From the beginning, since the first printed newspaper, every news that makes into a page has had a specific section allotted to it. Although pretty much everything changed in newspapers from the ink to the type of paper used, this proper categorization of news was carried over by generations and even to the digital versions of the newspaper. Newspaper articles are not limited to a few topics or subjects, it covers a wide range of interests from politics to sports to movies and so on. For long, this process of sectioning was done manually by people but now technology can do it without much effort. In this hackathon, Data Science and Machine Learning enthusiasts like you will use Natural Language Processing to predict which genre or category a piece of news will fall in to from the story.
Size of training set: 7,628 records Size of test set: 2,748 records
- STORY: A part of the main content of the article to be published as a piece of news.
- SECTION: The genre/category the STORY falls in.
There are four distinct sections where each story may fall in to.
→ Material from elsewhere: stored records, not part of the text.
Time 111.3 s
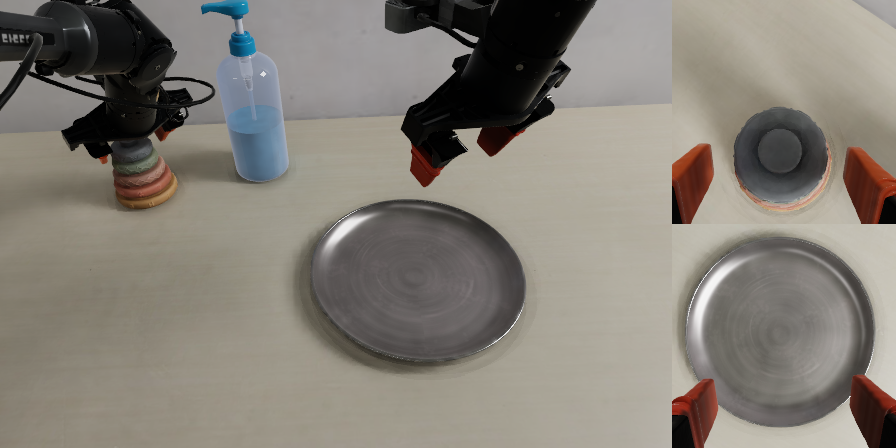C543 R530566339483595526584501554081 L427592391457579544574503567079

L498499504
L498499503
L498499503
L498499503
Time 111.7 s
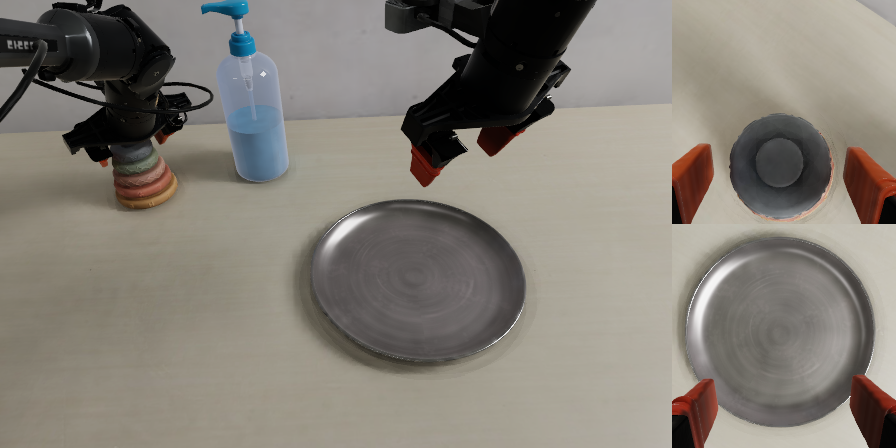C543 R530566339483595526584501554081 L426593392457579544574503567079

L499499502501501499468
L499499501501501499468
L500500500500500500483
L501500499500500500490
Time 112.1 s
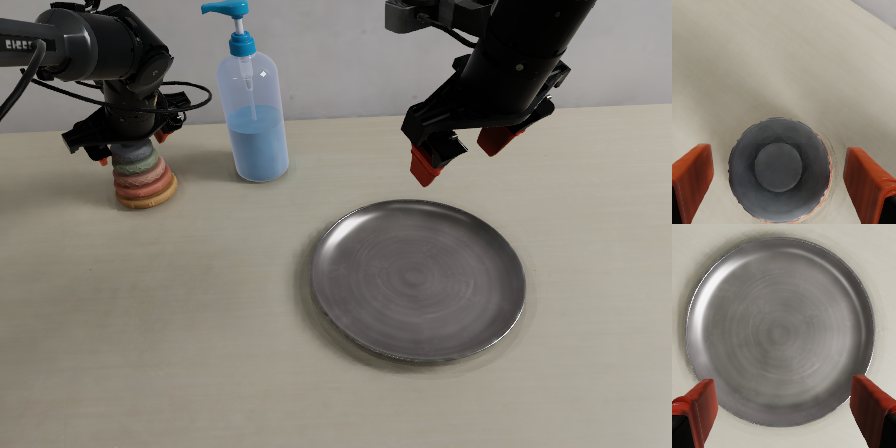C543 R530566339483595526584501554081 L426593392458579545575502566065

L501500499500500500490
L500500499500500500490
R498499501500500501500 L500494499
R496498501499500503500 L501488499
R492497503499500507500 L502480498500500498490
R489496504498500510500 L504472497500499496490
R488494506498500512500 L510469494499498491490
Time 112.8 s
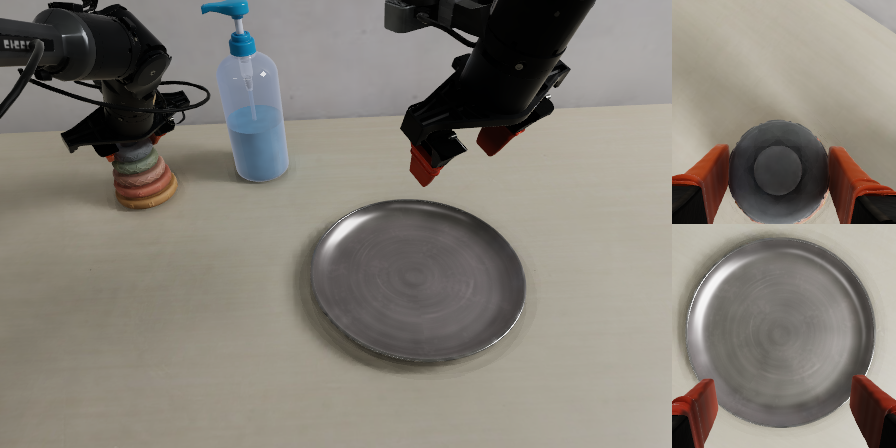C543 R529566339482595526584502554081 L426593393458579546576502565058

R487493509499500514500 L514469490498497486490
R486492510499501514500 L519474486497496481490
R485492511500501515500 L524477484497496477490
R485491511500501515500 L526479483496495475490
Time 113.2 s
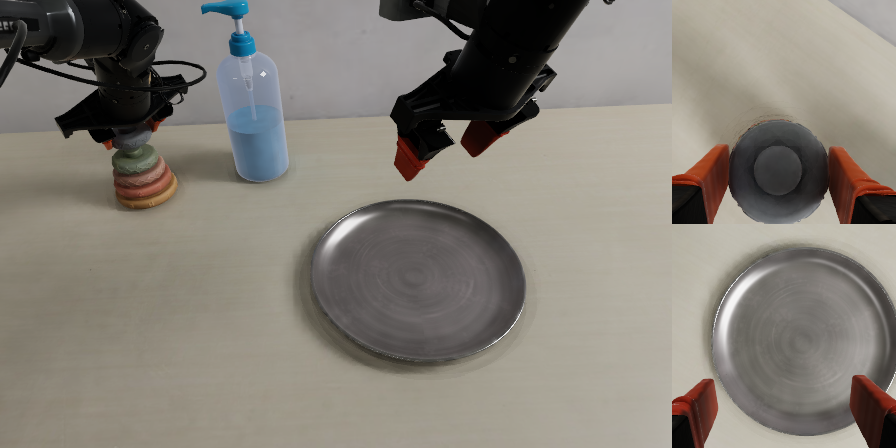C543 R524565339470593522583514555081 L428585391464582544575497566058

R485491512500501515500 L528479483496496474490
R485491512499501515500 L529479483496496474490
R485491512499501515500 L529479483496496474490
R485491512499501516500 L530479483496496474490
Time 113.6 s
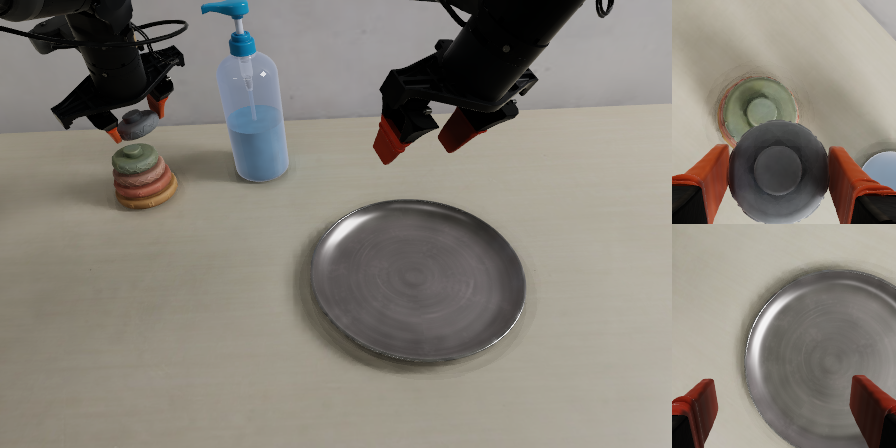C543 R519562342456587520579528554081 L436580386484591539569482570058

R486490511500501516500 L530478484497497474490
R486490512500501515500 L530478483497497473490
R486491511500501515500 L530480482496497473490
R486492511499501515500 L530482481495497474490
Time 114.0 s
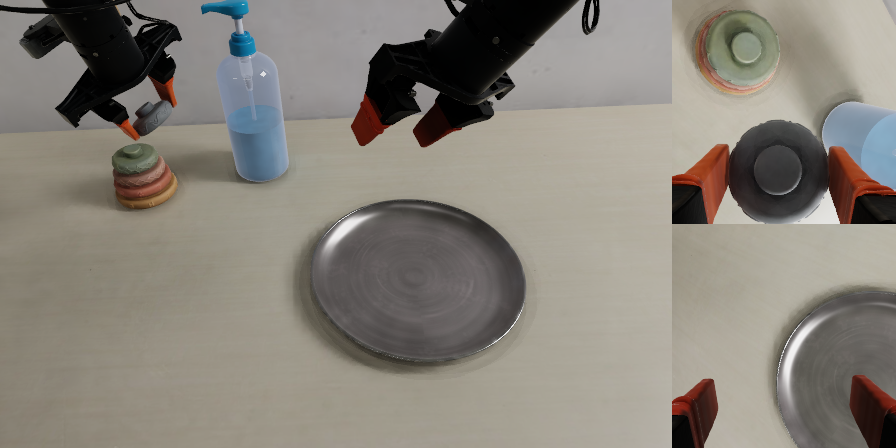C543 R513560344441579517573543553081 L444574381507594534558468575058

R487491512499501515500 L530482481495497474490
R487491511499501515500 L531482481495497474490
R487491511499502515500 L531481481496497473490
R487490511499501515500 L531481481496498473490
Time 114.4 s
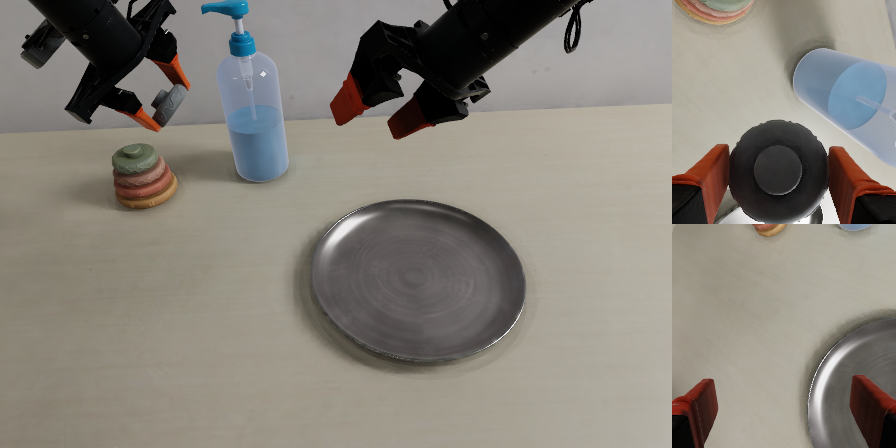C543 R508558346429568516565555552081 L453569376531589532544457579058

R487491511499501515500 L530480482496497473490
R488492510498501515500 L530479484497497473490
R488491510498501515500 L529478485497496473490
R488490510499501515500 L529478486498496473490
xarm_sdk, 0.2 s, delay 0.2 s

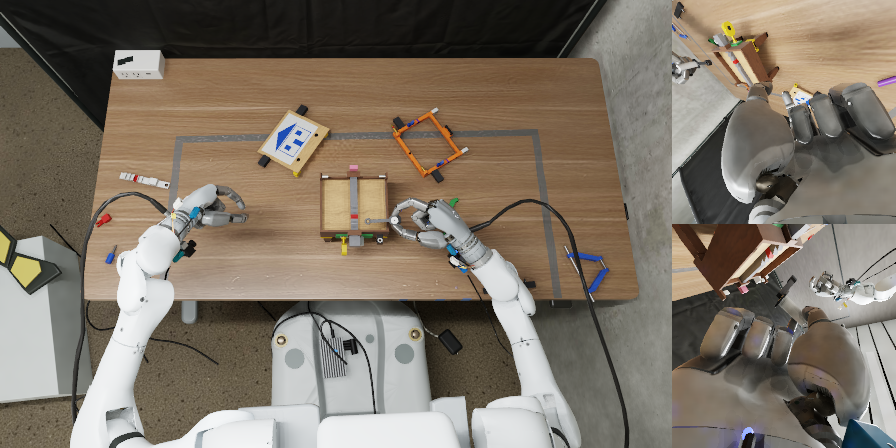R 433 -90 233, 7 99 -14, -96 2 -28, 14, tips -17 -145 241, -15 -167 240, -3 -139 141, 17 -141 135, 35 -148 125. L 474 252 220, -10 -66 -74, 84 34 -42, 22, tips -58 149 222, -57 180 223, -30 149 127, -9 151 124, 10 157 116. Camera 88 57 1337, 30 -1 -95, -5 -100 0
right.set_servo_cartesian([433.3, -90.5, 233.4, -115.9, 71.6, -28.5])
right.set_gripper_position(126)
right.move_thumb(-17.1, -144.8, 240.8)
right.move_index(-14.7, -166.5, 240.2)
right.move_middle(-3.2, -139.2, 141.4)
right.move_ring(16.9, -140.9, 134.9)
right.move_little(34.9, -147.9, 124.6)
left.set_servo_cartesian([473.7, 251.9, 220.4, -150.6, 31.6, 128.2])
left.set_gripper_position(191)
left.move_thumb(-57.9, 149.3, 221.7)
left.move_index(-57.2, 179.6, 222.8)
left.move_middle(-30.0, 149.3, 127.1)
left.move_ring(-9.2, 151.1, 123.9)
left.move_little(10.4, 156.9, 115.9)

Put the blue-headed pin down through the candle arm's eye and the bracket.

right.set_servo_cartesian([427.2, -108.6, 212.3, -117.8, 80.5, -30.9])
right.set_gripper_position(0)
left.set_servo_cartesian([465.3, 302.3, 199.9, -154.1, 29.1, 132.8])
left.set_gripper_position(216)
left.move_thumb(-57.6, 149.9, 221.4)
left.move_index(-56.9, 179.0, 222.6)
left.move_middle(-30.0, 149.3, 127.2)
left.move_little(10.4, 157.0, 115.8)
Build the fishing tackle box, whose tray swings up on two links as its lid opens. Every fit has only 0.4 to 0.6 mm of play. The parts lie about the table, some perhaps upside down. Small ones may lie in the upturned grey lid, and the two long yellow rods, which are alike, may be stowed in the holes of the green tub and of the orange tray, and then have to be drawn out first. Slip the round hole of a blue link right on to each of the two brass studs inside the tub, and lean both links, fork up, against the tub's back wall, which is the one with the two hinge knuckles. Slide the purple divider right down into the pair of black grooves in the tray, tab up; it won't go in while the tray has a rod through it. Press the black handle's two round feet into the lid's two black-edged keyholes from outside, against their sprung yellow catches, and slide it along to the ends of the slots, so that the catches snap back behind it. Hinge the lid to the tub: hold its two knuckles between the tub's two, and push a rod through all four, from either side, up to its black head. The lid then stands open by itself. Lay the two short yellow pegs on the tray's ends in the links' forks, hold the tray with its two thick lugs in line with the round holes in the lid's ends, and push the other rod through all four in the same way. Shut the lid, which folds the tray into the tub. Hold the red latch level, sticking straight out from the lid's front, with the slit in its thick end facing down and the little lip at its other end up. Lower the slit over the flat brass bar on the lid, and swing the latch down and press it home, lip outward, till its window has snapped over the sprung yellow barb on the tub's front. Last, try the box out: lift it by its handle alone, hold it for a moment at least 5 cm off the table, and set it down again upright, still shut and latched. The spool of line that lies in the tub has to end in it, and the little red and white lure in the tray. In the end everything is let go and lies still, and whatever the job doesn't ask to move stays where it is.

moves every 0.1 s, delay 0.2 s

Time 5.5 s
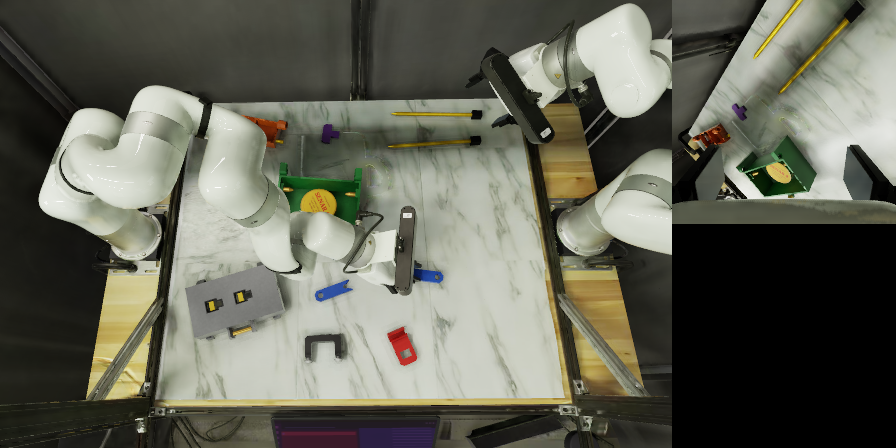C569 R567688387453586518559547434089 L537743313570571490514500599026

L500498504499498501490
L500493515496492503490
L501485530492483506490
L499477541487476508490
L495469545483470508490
The Sections are labelled as follows:
- Politics: 0
- Technology: 1
- Entertainment: 2
- Business: 3
The final score will be calculated based on the number of true predictions using the confusion matrix.
Rank: 2
Score: 0.99163027660
File | Score |
---|---|
predict-the-news-category_v5.ipynb | 0.99053857 |
predict-the-news-category_v9.ipynb | 0.99017467 |
predict-the-news-category_v8.ipynb | 0.98944687 |
final-ensemble.ipynb | 0.99163028 |